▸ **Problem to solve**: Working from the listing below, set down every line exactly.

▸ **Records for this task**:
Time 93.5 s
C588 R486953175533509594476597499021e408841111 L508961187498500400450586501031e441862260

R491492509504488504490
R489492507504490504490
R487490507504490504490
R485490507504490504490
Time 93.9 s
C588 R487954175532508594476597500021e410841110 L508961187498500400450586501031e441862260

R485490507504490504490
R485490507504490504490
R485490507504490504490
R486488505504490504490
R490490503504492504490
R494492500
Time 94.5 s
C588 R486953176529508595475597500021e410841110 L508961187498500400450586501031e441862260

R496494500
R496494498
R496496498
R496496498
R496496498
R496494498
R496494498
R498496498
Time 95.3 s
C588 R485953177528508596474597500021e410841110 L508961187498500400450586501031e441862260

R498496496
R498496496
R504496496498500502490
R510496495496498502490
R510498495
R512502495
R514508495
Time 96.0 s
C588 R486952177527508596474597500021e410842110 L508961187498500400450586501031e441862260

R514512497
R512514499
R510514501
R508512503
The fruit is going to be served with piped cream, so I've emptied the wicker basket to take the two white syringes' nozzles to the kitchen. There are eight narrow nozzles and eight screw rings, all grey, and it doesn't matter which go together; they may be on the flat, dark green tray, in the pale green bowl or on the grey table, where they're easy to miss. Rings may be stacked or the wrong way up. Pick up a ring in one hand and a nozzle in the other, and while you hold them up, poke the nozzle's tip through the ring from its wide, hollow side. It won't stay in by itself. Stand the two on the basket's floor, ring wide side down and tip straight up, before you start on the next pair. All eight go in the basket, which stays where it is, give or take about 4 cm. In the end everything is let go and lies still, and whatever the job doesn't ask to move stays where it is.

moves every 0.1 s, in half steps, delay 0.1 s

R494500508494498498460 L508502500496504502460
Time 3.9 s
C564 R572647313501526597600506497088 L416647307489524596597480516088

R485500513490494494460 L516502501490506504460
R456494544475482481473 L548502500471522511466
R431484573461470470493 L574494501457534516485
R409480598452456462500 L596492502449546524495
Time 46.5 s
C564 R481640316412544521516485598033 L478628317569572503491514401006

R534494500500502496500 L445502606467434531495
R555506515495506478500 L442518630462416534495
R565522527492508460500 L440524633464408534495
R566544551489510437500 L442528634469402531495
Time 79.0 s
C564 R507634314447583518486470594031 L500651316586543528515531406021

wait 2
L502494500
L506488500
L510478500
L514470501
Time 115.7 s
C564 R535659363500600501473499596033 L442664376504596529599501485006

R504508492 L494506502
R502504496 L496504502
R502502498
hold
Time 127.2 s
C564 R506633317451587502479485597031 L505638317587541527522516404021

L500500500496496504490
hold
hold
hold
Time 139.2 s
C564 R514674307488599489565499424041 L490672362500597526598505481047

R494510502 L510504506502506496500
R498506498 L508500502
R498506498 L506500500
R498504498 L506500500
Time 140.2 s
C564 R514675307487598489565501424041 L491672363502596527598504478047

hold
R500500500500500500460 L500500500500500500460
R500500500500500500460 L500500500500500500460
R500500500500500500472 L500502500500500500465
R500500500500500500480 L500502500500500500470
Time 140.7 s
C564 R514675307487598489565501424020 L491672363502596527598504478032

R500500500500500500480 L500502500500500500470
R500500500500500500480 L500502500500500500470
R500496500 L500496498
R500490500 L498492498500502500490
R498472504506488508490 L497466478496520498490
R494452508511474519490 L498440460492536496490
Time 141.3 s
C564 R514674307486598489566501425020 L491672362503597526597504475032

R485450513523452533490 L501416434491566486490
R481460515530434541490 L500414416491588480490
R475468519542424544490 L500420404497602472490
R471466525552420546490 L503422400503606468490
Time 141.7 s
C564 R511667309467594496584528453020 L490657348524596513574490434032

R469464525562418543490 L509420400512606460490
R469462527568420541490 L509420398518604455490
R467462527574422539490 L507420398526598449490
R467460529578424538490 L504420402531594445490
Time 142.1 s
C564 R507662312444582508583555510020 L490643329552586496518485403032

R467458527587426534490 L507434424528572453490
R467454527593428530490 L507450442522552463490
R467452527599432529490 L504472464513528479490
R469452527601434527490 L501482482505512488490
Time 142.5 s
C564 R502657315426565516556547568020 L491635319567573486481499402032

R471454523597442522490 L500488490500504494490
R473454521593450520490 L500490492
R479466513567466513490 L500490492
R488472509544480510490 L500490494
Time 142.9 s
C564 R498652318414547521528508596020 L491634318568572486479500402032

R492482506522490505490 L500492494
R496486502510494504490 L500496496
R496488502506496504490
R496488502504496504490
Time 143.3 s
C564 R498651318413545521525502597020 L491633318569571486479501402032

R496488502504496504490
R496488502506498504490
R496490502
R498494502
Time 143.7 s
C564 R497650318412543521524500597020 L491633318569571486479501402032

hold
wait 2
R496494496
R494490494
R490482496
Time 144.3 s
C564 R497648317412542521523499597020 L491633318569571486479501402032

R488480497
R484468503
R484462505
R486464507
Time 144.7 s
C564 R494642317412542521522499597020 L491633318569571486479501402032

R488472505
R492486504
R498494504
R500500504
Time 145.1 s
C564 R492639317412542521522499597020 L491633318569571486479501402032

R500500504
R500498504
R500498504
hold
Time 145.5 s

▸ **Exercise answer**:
Time 93.5 s
C588 R486953175533509594476597499021e408841111 L508961187498500400450586501031e441862260

R491492509504488504490
R489492507504490504490
R487490507504490504490
R485490507504490504490
Time 93.9 s
C588 R487954175532508594476597500021e410841110 L508961187498500400450586501031e441862260

R485490507504490504490
R485490507504490504490
R485490507504490504490
R486488505504490504490
R490490503504492504490
R494492500
Time 94.5 s
C588 R486953176529508595475597500021e410841110 L508961187498500400450586501031e441862260

R496494500
R496494498
R496496498
R496496498
R496496498
R496494498
R496494498
R498496498
Time 95.3 s
C588 R485953177528508596474597500021e410841110 L508961187498500400450586501031e441862260

R498496496
R498496496
R504496496498500502490
R510496495496498502490
R510498495
R512502495
R514508495
Time 96.0 s
C588 R486952177527508596474597500021e410842110 L508961187498500400450586501031e441862260

R514512497
R512514499
R510514501
R508512503
The fruit is going to be served with piped cream, so I've emptied the wicker basket to take the two white syringes' nozzles to the kitchen. There are eight narrow nozzles and eight screw rings, all grey, and it doesn't matter which go together; they may be on the flat, dark green tray, in the pale green bowl or on the grey table, where they're easy to miss. Rings may be stacked or the wrong way up. Pick up a ring in one hand and a nozzle in the other, and while you hold them up, poke the nozzle's tip through the ring from its wide, hollow side. It won't stay in by itself. Stand the two on the basket's floor, ring wide side down and tip straight up, before you start on the next pair. All eight go in the basket, which stays where it is, give or take about 4 cm. In the end everything is let go and lies still, and whatever the job doesn't ask to move stays where it is.

moves every 0.1 s, in half steps, delay 0.1 s

R494500508494498498460 L508502500496504502460
Time 3.9 s
C564 R572647313501526597600506497088 L416647307489524596597480516088

R485500513490494494460 L516502501490506504460
R456494544475482481473 L548502500471522511466
R431484573461470470493 L574494501457534516485
R409480598452456462500 L596492502449546524495
Time 46.5 s
C564 R481640316412544521516485598033 L478628317569572503491514401006

R534494500500502496500 L445502606467434531495
R555506515495506478500 L442518630462416534495
R565522527492508460500 L440524633464408534495
R566544551489510437500 L442528634469402531495
Time 79.0 s
C564 R507634314447583518486470594031 L500651316586543528515531406021

wait 2
L502494500
L506488500
L510478500
L514470501
Time 115.7 s
C564 R535659363500600501473499596033 L442664376504596529599501485006

R504508492 L494506502
R502504496 L496504502
R502502498
hold
Time 127.2 s
C564 R506633317451587502479485597031 L505638317587541527522516404021

L500500500496496504490
hold
hold
hold
Time 139.2 s
C564 R514674307488599489565499424041 L490672362500597526598505481047

R494510502 L510504506502506496500
R498506498 L508500502
R498506498 L506500500
R498504498 L506500500
Time 140.2 s
C564 R514675307487598489565501424041 L491672363502596527598504478047

hold
R500500500500500500460 L500500500500500500460
R500500500500500500460 L500500500500500500460
R500500500500500500472 L500502500500500500465
R500500500500500500480 L500502500500500500470
Time 140.7 s
C564 R514675307487598489565501424020 L491672363502596527598504478032

R500500500500500500480 L500502500500500500470
R500500500500500500480 L500502500500500500470
R500496500 L500496498
R500490500 L498492498500502500490
R498472504506488508490 L497466478496520498490
R494452508511474519490 L498440460492536496490
Time 141.3 s
C564 R514674307486598489566501425020 L491672362503597526597504475032

R485450513523452533490 L501416434491566486490
R481460515530434541490 L500414416491588480490
R475468519542424544490 L500420404497602472490
R471466525552420546490 L503422400503606468490
Time 141.7 s
C564 R511667309467594496584528453020 L490657348524596513574490434032

R469464525562418543490 L509420400512606460490
R469462527568420541490 L509420398518604455490
R467462527574422539490 L507420398526598449490
R467460529578424538490 L504420402531594445490
Time 142.1 s
C564 R507662312444582508583555510020 L490643329552586496518485403032

R467458527587426534490 L507434424528572453490
R467454527593428530490 L507450442522552463490
R467452527599432529490 L504472464513528479490
R469452527601434527490 L501482482505512488490
Time 142.5 s
C564 R502657315426565516556547568020 L491635319567573486481499402032

R471454523597442522490 L500488490500504494490
R473454521593450520490 L500490492
R479466513567466513490 L500490492
R488472509544480510490 L500490494
Time 142.9 s
C564 R498652318414547521528508596020 L491634318568572486479500402032

R492482506522490505490 L500492494
R496486502510494504490 L500496496
R496488502506496504490
R496488502504496504490
Time 143.3 s
C564 R498651318413545521525502597020 L491633318569571486479501402032

R496488502504496504490
R496488502506498504490
R496490502
R498494502
Time 143.7 s
C564 R497650318412543521524500597020 L491633318569571486479501402032

hold
wait 2
R496494496
R494490494
R490482496
Time 144.3 s
C564 R497648317412542521523499597020 L491633318569571486479501402032

R488480497
R484468503
R484462505
R486464507
Time 144.7 s
C564 R494642317412542521522499597020 L491633318569571486479501402032

R488472505
R492486504
R498494504
R500500504
Time 145.1 s
C564 R492639317412542521522499597020 L491633318569571486479501402032

R500500504
R500498504
R500498504
hold
Time 145.5 s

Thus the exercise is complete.